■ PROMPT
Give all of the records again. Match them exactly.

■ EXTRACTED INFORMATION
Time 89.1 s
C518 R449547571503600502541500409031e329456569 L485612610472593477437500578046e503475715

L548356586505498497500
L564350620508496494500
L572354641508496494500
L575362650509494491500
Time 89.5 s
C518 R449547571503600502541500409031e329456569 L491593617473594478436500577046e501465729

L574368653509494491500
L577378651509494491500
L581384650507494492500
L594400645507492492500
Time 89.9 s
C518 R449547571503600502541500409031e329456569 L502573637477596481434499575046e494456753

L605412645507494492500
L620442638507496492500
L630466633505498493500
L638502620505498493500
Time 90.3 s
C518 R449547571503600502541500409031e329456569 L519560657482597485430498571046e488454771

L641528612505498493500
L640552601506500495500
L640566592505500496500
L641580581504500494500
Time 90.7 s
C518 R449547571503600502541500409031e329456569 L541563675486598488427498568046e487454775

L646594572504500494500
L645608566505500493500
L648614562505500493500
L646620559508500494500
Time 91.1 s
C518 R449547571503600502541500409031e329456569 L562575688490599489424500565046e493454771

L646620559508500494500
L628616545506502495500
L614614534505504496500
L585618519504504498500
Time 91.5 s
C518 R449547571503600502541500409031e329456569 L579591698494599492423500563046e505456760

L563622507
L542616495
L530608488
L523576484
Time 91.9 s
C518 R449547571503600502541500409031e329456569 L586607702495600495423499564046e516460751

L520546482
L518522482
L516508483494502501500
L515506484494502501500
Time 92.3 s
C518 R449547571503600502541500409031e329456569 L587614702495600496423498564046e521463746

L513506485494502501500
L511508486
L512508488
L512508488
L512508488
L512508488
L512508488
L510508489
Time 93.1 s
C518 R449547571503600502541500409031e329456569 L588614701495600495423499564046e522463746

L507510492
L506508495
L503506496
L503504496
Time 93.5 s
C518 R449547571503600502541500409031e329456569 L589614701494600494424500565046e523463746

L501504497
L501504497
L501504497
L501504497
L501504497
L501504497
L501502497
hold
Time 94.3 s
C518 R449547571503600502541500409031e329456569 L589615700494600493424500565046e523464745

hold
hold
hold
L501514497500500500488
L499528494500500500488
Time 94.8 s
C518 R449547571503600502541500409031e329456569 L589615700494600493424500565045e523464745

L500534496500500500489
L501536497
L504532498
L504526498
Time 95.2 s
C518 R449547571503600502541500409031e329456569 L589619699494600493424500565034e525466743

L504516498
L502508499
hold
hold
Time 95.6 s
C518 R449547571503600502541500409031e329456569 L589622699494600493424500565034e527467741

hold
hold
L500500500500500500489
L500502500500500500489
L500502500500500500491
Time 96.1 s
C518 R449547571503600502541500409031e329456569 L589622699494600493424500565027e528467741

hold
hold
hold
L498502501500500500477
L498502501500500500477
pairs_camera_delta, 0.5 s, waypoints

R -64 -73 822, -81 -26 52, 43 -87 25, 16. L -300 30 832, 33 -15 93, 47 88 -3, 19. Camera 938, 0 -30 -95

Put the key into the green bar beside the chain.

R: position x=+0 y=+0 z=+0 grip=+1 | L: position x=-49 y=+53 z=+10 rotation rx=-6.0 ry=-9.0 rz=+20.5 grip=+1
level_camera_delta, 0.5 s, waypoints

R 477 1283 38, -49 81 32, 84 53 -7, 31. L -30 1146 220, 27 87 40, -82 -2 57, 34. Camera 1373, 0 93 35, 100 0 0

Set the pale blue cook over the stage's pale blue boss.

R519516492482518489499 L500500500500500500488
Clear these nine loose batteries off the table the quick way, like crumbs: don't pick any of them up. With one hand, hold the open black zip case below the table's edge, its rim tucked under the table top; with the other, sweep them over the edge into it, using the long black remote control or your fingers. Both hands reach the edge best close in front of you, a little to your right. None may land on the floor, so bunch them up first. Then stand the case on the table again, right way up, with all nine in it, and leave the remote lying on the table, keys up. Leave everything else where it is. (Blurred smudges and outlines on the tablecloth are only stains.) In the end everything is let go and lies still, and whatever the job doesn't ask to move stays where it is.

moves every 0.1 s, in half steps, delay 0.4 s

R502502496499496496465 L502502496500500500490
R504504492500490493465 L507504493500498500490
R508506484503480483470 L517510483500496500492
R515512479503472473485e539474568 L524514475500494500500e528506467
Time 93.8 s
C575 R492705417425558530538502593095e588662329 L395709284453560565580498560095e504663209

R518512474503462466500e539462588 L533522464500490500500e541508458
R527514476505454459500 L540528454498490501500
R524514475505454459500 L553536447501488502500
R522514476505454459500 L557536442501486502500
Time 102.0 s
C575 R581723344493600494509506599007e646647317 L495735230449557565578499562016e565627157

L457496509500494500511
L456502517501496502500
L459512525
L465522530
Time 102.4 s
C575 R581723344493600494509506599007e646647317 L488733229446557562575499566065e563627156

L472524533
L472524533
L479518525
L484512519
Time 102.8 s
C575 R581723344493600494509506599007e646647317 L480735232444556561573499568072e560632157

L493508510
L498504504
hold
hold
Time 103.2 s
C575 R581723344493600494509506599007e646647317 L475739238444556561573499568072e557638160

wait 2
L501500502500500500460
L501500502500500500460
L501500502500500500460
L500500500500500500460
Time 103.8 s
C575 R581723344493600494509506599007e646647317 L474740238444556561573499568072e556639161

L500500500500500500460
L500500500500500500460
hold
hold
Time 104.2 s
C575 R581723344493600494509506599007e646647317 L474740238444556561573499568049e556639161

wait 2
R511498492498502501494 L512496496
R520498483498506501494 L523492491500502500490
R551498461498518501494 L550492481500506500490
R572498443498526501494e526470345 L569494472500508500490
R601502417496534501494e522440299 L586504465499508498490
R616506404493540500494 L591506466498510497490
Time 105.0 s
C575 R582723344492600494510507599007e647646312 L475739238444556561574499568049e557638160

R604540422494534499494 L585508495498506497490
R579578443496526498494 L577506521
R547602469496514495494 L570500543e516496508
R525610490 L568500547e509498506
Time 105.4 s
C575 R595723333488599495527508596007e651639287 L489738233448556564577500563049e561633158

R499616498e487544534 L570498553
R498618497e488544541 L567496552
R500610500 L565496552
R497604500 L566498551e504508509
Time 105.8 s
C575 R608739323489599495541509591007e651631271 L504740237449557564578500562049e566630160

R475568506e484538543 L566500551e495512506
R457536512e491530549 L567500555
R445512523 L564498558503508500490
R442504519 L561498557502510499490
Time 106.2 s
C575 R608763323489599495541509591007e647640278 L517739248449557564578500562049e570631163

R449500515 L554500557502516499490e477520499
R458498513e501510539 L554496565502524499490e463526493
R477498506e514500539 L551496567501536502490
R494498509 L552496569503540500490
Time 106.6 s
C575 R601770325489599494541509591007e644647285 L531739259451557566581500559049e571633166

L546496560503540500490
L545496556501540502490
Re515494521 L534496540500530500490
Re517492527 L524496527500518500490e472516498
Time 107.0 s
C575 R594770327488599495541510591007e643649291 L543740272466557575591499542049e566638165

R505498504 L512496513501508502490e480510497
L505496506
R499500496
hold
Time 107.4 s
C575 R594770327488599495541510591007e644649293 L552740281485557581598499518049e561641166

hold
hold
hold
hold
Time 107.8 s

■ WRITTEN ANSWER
Time 89.1 s
C518 R449547571503600502541500409031e329456569 L485612610472593477437500578046e503475715

L548356586505498497500
L564350620508496494500
L572354641508496494500
L575362650509494491500
Time 89.5 s
C518 R449547571503600502541500409031e329456569 L491593617473594478436500577046e501465729

L574368653509494491500
L577378651509494491500
L581384650507494492500
L594400645507492492500
Time 89.9 s
C518 R449547571503600502541500409031e329456569 L502573637477596481434499575046e494456753

L605412645507494492500
L620442638507496492500
L630466633505498493500
L638502620505498493500
Time 90.3 s
C518 R449547571503600502541500409031e329456569 L519560657482597485430498571046e488454771

L641528612505498493500
L640552601506500495500
L640566592505500496500
L641580581504500494500
Time 90.7 s
C518 R449547571503600502541500409031e329456569 L541563675486598488427498568046e487454775

L646594572504500494500
L645608566505500493500
L648614562505500493500
L646620559508500494500
Time 91.1 s
C518 R449547571503600502541500409031e329456569 L562575688490599489424500565046e493454771

L646620559508500494500
L628616545506502495500
L614614534505504496500
L585618519504504498500
Time 91.5 s
C518 R449547571503600502541500409031e329456569 L579591698494599492423500563046e505456760

L563622507
L542616495
L530608488
L523576484
Time 91.9 s
C518 R449547571503600502541500409031e329456569 L586607702495600495423499564046e516460751

L520546482
L518522482
L516508483494502501500
L515506484494502501500
Time 92.3 s
C518 R449547571503600502541500409031e329456569 L587614702495600496423498564046e521463746

L513506485494502501500
L511508486
L512508488
L512508488
L512508488
L512508488
L512508488
L510508489
Time 93.1 s
C518 R449547571503600502541500409031e329456569 L588614701495600495423499564046e522463746

L507510492
L506508495
L503506496
L503504496
Time 93.5 s
C518 R449547571503600502541500409031e329456569 L589614701494600494424500565046e523463746

L501504497
L501504497
L501504497
L501504497
L501504497
L501504497
L501502497
hold
Time 94.3 s
C518 R449547571503600502541500409031e329456569 L589615700494600493424500565046e523464745

hold
hold
hold
L501514497500500500488
L499528494500500500488
Time 94.8 s
C518 R449547571503600502541500409031e329456569 L589615700494600493424500565045e523464745

L500534496500500500489
L501536497
L504532498
L504526498
Time 95.2 s
C518 R449547571503600502541500409031e329456569 L589619699494600493424500565034e525466743

L504516498
L502508499
hold
hold
Time 95.6 s
C518 R449547571503600502541500409031e329456569 L589622699494600493424500565034e527467741

hold
hold
L500500500500500500489
L500502500500500500489
L500502500500500500491
Time 96.1 s
C518 R449547571503600502541500409031e329456569 L589622699494600493424500565027e528467741

hold
hold
hold
L498502501500500500477
L498502501500500500477
pairs_camera_delta, 0.5 s, waypoints

R -64 -73 822, -81 -26 52, 43 -87 25, 16. L -300 30 832, 33 -15 93, 47 88 -3, 19. Camera 938, 0 -30 -95

Put the key into the green bar beside the chain.

R: position x=+0 y=+0 z=+0 grip=+1 | L: position x=-49 y=+53 z=+10 rotation rx=-6.0 ry=-9.0 rz=+20.5 grip=+1
level_camera_delta, 0.5 s, waypoints

R 477 1283 38, -49 81 32, 84 53 -7, 31. L -30 1146 220, 27 87 40, -82 -2 57, 34. Camera 1373, 0 93 35, 100 0 0

Set the pale blue cook over the stage's pale blue boss.

R519516492482518489499 L500500500500500500488
Clear these nine loose batteries off the table the quick way, like crumbs: don't pick any of them up. With one hand, hold the open black zip case below the table's edge, its rim tucked under the table top; with the other, sweep them over the edge into it, using the long black remote control or your fingers. Both hands reach the edge best close in front of you, a little to your right. None may land on the floor, so bunch them up first. Then stand the case on the table again, right way up, with all nine in it, and leave the remote lying on the table, keys up. Leave everything else where it is. (Blurred smudges and outlines on the tablecloth are only stains.) In the end everything is let go and lies still, and whatever the job doesn't ask to move stays where it is.

moves every 0.1 s, in half steps, delay 0.4 s

R502502496499496496465 L502502496500500500490
R504504492500490493465 L507504493500498500490
R508506484503480483470 L517510483500496500492
R515512479503472473485e539474568 L524514475500494500500e528506467
Time 93.8 s
C575 R492705417425558530538502593095e588662329 L395709284453560565580498560095e504663209

R518512474503462466500e539462588 L533522464500490500500e541508458
R527514476505454459500 L540528454498490501500
R524514475505454459500 L553536447501488502500
R522514476505454459500 L557536442501486502500
Time 102.0 s
C575 R581723344493600494509506599007e646647317 L495735230449557565578499562016e565627157

L457496509500494500511
L456502517501496502500
L459512525
L465522530
Time 102.4 s
C575 R581723344493600494509506599007e646647317 L488733229446557562575499566065e563627156

L472524533
L472524533
L479518525
L484512519
Time 102.8 s
C575 R581723344493600494509506599007e646647317 L480735232444556561573499568072e560632157

L493508510
L498504504
hold
hold
Time 103.2 s
C575 R581723344493600494509506599007e646647317 L475739238444556561573499568072e557638160

wait 2
L501500502500500500460
L501500502500500500460
L501500502500500500460
L500500500500500500460
Time 103.8 s
C575 R581723344493600494509506599007e646647317 L474740238444556561573499568072e556639161

L500500500500500500460
L500500500500500500460
hold
hold
Time 104.2 s
C575 R581723344493600494509506599007e646647317 L474740238444556561573499568049e556639161

wait 2
R511498492498502501494 L512496496
R520498483498506501494 L523492491500502500490
R551498461498518501494 L550492481500506500490
R572498443498526501494e526470345 L569494472500508500490
R601502417496534501494e522440299 L586504465499508498490
R616506404493540500494 L591506466498510497490
Time 105.0 s
C575 R582723344492600494510507599007e647646312 L475739238444556561574499568049e557638160

R604540422494534499494 L585508495498506497490
R579578443496526498494 L577506521
R547602469496514495494 L570500543e516496508
R525610490 L568500547e509498506
Time 105.4 s
C575 R595723333488599495527508596007e651639287 L489738233448556564577500563049e561633158

R499616498e487544534 L570498553
R498618497e488544541 L567496552
R500610500 L565496552
R497604500 L566498551e504508509
Time 105.8 s
C575 R608739323489599495541509591007e651631271 L504740237449557564578500562049e566630160

R475568506e484538543 L566500551e495512506
R457536512e491530549 L567500555
R445512523 L564498558503508500490
R442504519 L561498557502510499490
Time 106.2 s
C575 R608763323489599495541509591007e647640278 L517739248449557564578500562049e570631163

R449500515 L554500557502516499490e477520499
R458498513e501510539 L554496565502524499490e463526493
R477498506e514500539 L551496567501536502490
R494498509 L552496569503540500490
Time 106.6 s
C575 R601770325489599494541509591007e644647285 L531739259451557566581500559049e571633166

L546496560503540500490
L545496556501540502490
Re515494521 L534496540500530500490
Re517492527 L524496527500518500490e472516498
Time 107.0 s
C575 R594770327488599495541510591007e643649291 L543740272466557575591499542049e566638165

R505498504 L512496513501508502490e480510497
L505496506
R499500496
hold
Time 107.4 s
C575 R594770327488599495541510591007e644649293 L552740281485557581598499518049e561641166

hold
hold
hold
hold
Time 107.8 s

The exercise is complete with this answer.